The recommendations on abortion were written by a Trump-era HHS official, Roger Severino, according to Rolling Stone.

Another section states that “the [Center for Disease Control]’s abortion surveillance and maternal mortality reporting systems are woefully inadequate.” The plan calls for “comparisons between live births and abortion” to be “tracked across various demographic indicators to assess whether certain populations are targeted by abortion providers.”

“This isn’t about policy, it’s about control,” Emilia Rowland, national press secretary for the Democratic National Committee, said in a statement.

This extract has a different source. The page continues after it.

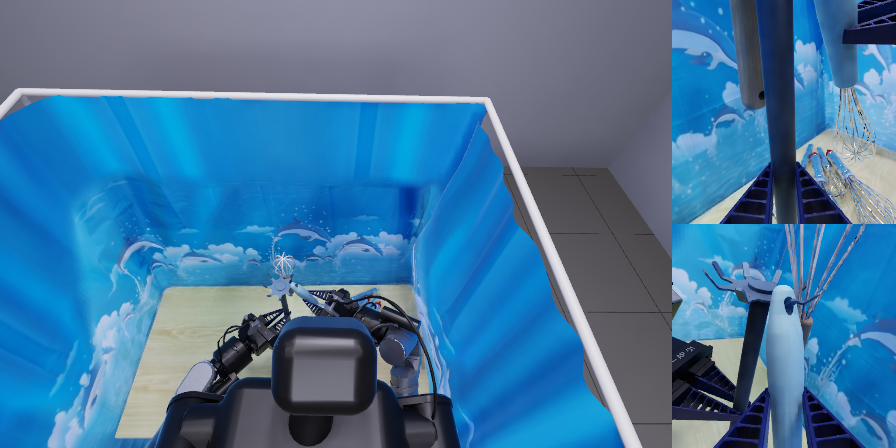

“Because of Trump, prosecutors looking to enforce draconian anti-abortion laws in the states are now free to go after reproductive health data in mobile apps. But Trump and Vance’s Project 2025 agenda would go even further — calling for every abortion, miscarriage, stillbirth, and incidental pregnancy loss from medical treatments like chemo to be reported to the federal government under a Trump administration, tearing away health data privacy protections under HIPAA, and allowing states to surveil patients and doctors, monitor pregnancies, restrict women’s freedom to travel for abortion care, and ultimately use health data against patients and providers in court,” Rowland said.

HuffPost reached out to the Trump campaign for comment but did not receive a reply.

Some right-wing lawmakers have worked to make sure surveillance is an option even in purple states like Virginia, where Republicans blocked a bill that would have protected data from period-tracking apps from law enforcement.

Lawson said Trump and Vance “are hellbent on banning abortion nationwide — even in states who have acted to protect abortion access.”

“It’s unconscionable, and Planned Parenthood Votes will remind voters this election what is at stake.”